Great article. Thanks.

Would be interested in your view on another angle to context in journalism. Take a complex issue that a journalist thinks is important for people to learn about. Seems unlikely that an article which opens with lots of stats and context will attract interest. So, the article will begin with an example story about an individual or a family. This does the trick and I am more likely to read and to be drawn in to learn more because there is emotion, risk at play. I can see myself in that situation and how I might feel. Hopefully, at this point additional context is provided that allows me to understand if this truly might affect me, my community or my country.

Unfortunately, very often we are presented with an issue, risk or problem only or primarily from that emotional perspective. Multiple individual narratives might be provided, all of which are emotional and seem risky and scary to me. I am drawn to think that my family is also at great risk. This is especially the case if the potential consequences are serious and significant. And this is easy to conclude as I have just read about or watched a person devastated in a hospital bed or gutted by the loss of a loved one. For a recent example, I am thinking about multiple stories on the national news about equine encephalitis. The death of a baby from this disease was tragic but it took a long time to learn it was one of 8 (I think) cases in Canada.

Or a couple of years back a week long series about sexual predators within the youth sports world. Each incident cited presented a debilitating situation for the individuals and families concerned. And numbers provided seemed large - hundreds of coaches convicted of sex offences against their athletes. Reports eventually made it clear that this was over a 20 year period but nowhere did it indicate over how many coaches overall. Hundreds of such cases are devastating in each case but does not help me decide whether the risk to my children in sport is so great that I should consider not registering them.
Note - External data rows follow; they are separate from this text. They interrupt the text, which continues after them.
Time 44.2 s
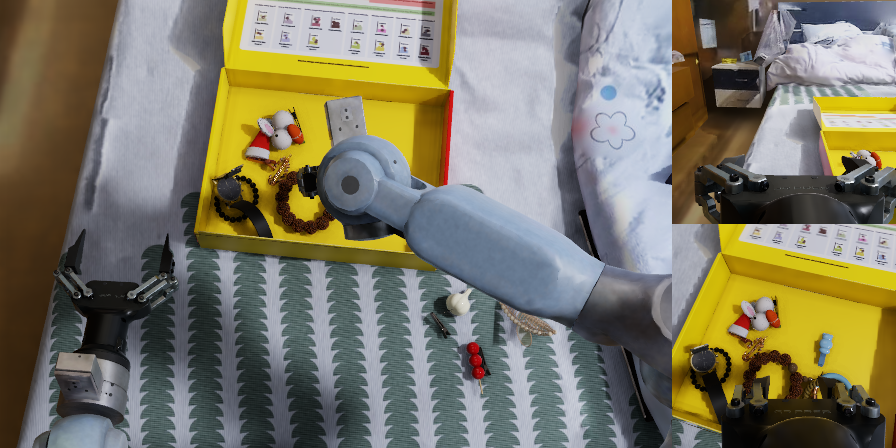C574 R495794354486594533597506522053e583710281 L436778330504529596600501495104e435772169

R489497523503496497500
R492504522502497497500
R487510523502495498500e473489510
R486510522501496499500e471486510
This journalistic method may draw my attention but its focus on emotion (and negativity as you point out), leaves too many people believing that they and theirs are directly at risk of many things where they are massively unlikely to be affected. And this is a standard part of commentary on social media where a single lurid incident is used to generalize a problem or a person’s position/argument. Which then also seems to justify ‘solving’ a complex problem with one preferred answer.